DataLoader

DataLoader adalah utility di PyTorch untuk memuat data dalam batch, melakukan shuffling, dan parallel loading.

Dataset Class

Custom Dataset

import torch
from torch.utils.data import Dataset, DataLoader

class CustomDataset(Dataset):
    def __init__(self, X, y):
        self.X = torch.tensor(X, dtype=torch.float32)
        self.y = torch.tensor(y, dtype=torch.long)
    
    def __len__(self):
        return len(self.X)
    
    def __getitem__(self, idx):
        return self.X[idx], self.y[idx]

# Contoh penggunaan
import numpy as np

X = np.random.randn(100, 10)
y = np.random.randint(0, 2, 100)

dataset = CustomDataset(X, y)
print(f"Dataset size: {len(dataset)}")
print(f"Sample: {dataset[0]}")

TensorDataset

import torch
from torch.utils.data import TensorDataset, DataLoader

X = torch.randn(100, 10)
y = torch.randint(0, 2, (100,))

dataset = TensorDataset(X, y)
print(f"Dataset size: {len(dataset)}")

DataLoader

Basic Usage

from torch.utils.data import DataLoader

dataloader = DataLoader(
    dataset,
    batch_size=16,
    shuffle=True
)

# Iterasi
for batch_X, batch_y in dataloader:
    print(f"Batch X shape: {batch_X.shape}")
    print(f"Batch y shape: {batch_y.shape}")
    break

Parameter Penting

from torch.utils.data import DataLoader

dataloader = DataLoader(
    dataset,
    batch_size=32,         # Ukuran batch
    shuffle=True,          # Acak urutan
    num_workers=4,         # Parallel loading
    drop_last=True,        # Buang batch terakhir jika tidak penuh
    pin_memory=True        # Untuk GPU
)

Split Train/Val/Test

import torch
from torch.utils.data import DataLoader, TensorDataset, random_split

# Buat dataset
X = torch.randn(1000, 10)
y = torch.randint(0, 3, (1000,))
dataset = TensorDataset(X, y)

# Split
train_size = int(0.8 * len(dataset))
val_size = int(0.1 * len(dataset))
test_size = len(dataset) - train_size - val_size

train_dataset, val_dataset, test_dataset = random_split(
    dataset, [train_size, val_size, test_size]
)

# DataLoaders
train_loader = DataLoader(train_dataset, batch_size=32, shuffle=True)
val_loader = DataLoader(val_dataset, batch_size=32, shuffle=False)
test_loader = DataLoader(test_dataset, batch_size=32, shuffle=False)
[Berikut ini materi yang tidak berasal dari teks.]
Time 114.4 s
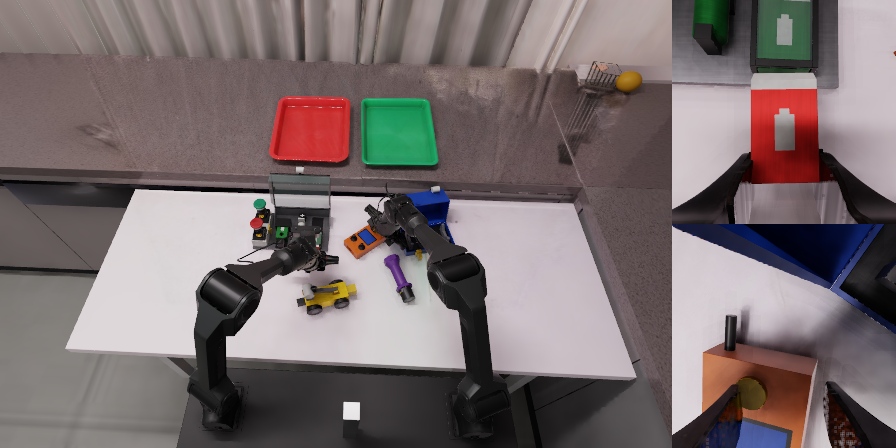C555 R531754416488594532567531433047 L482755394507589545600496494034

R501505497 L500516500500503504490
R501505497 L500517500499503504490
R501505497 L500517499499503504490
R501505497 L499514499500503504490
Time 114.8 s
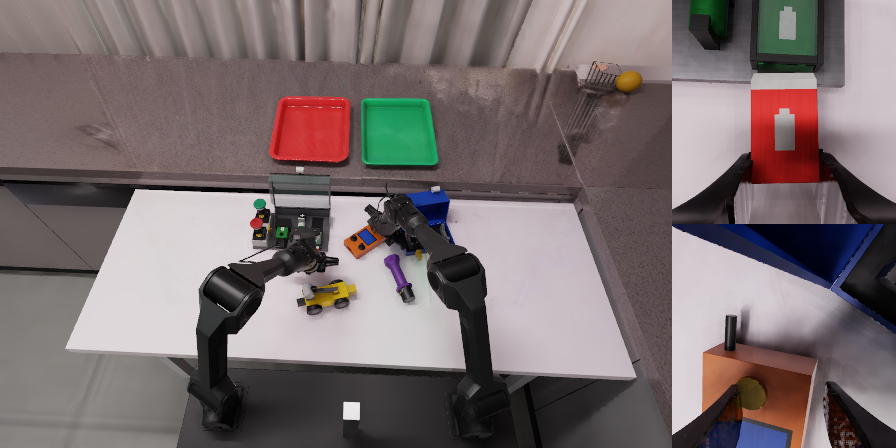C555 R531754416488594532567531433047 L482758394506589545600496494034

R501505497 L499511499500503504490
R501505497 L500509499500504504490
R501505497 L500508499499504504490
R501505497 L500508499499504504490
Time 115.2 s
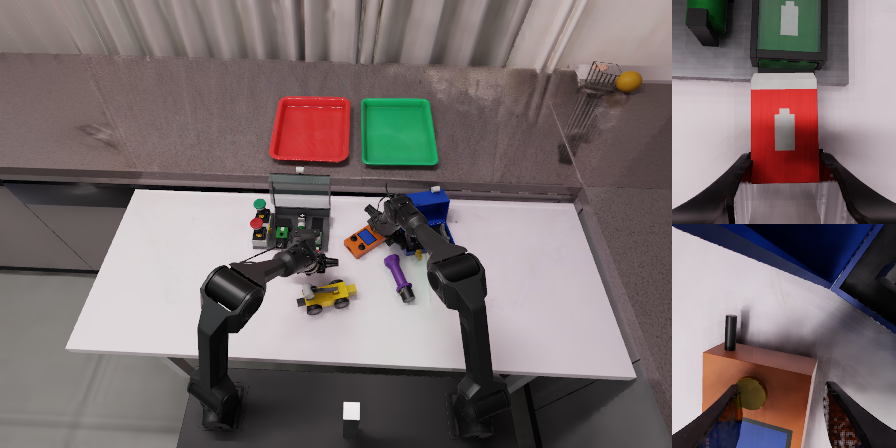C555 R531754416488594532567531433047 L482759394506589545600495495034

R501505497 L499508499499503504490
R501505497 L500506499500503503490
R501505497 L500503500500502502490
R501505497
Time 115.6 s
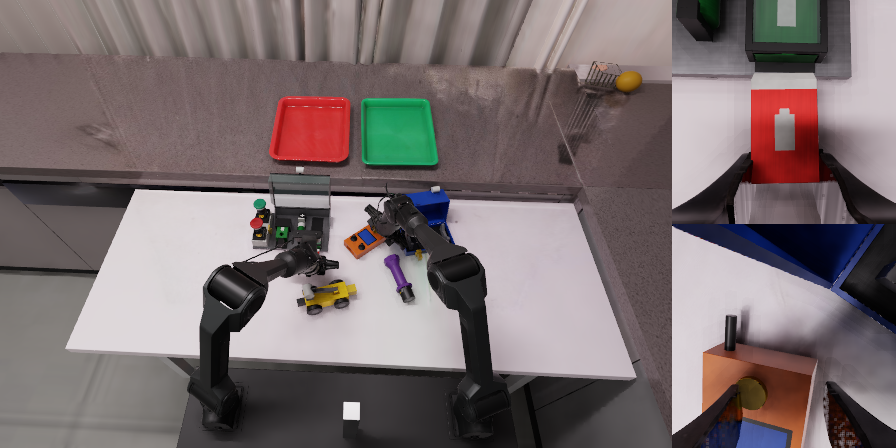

print(f"Train: {len(train_dataset)}")
print(f"Val: {len(val_dataset)}")
print(f"Test: {len(test_dataset)}")

Custom Collate Function

import torch
from torch.utils.data import DataLoader

def custom_collate(batch):
    """Custom function untuk menggabungkan samples menjadi batch."""
    X = torch.stack([item[0] for item in batch])
    y = torch.tensor([item[1] for item in batch])
    return X, y

dataloader = DataLoader(
    dataset,
    batch_size=16,
    collate_fn=custom_collate
)

Dataset dengan Transform

import torch
from torch.utils.data import Dataset
import numpy as np

class TransformDataset(Dataset):
    def __init__(self, X, y, transform=None):
        self.X = X
        self.y = y
        self.transform = transform
    
    def __len__(self):
        return len(self.X)
    
    def __getitem__(self, idx):
        x = self.X[idx]
        y = self.y[idx]
        
        if self.transform:
            x = self.transform(x)
        
        return x, y

# Transform function
def normalize(x):
    return (x - x.mean()) / x.std()

dataset = TransformDataset(
    np.random.randn(100, 10),
    np.random.randint(0, 2, 100),
    transform=normalize
)

Dataset untuk Gambar (dengan torchvision)

import torch
from torch.utils.data import DataLoader
from torchvision import datasets, transforms

# Transform
transform = transforms.Compose([
    transforms.ToTensor(),
    transforms.Normalize((0.5,), (0.5,))
])

# MNIST dataset
train_dataset = datasets.MNIST(
    root='./data',
    train=True,
    download=True,
    transform=transform
)

test_dataset = datasets.MNIST(
    root='./data',
    train=False,
    download=True,
    transform=transform
)

# DataLoaders
train_loader = DataLoader(train_dataset, batch_size=64, shuffle=True)
test_loader = DataLoader(test_dataset, batch_size=64, shuffle=False)

# Cek satu batch
images, labels = next(iter(train_loader))
print(f"Images shape: {images.shape}")  # torch.Size([64, 1, 28, 28])
print(f"Labels shape: {labels.shape}")  # torch.Size([64])

Iterasi dengan Progress

from torch.utils.data import DataLoader
from tqdm import tqdm

train_loader = DataLoader(dataset, batch_size=16, shuffle=True)

for epoch in range(3):
    for batch_X, batch_y in tqdm(train_loader, desc=f"Epoch {epoch+1}"):
        # Training step
        pass

Weighted Sampling

Untuk dataset yang tidak seimbang:

import torch
from torch.utils.data import DataLoader, TensorDataset, WeightedRandomSampler

# Dataset tidak seimbang
X = torch.randn(1000, 10)
y = torch.tensor([0]*900 + [1]*100)  # 90% class 0, 10% class 1

dataset = TensorDataset(X, y)

# Hitung weights
class_counts = torch.bincount(y)
class_weights = 1.0 / class_counts.float()
sample_weights = class_weights[y]

# Sampler
sampler = WeightedRandomSampler(
    weights=sample_weights,
    num_samples=len(dataset),
    replacement=True
)

# DataLoader dengan sampler
dataloader = DataLoader(dataset, batch_size=32, sampler=sampler)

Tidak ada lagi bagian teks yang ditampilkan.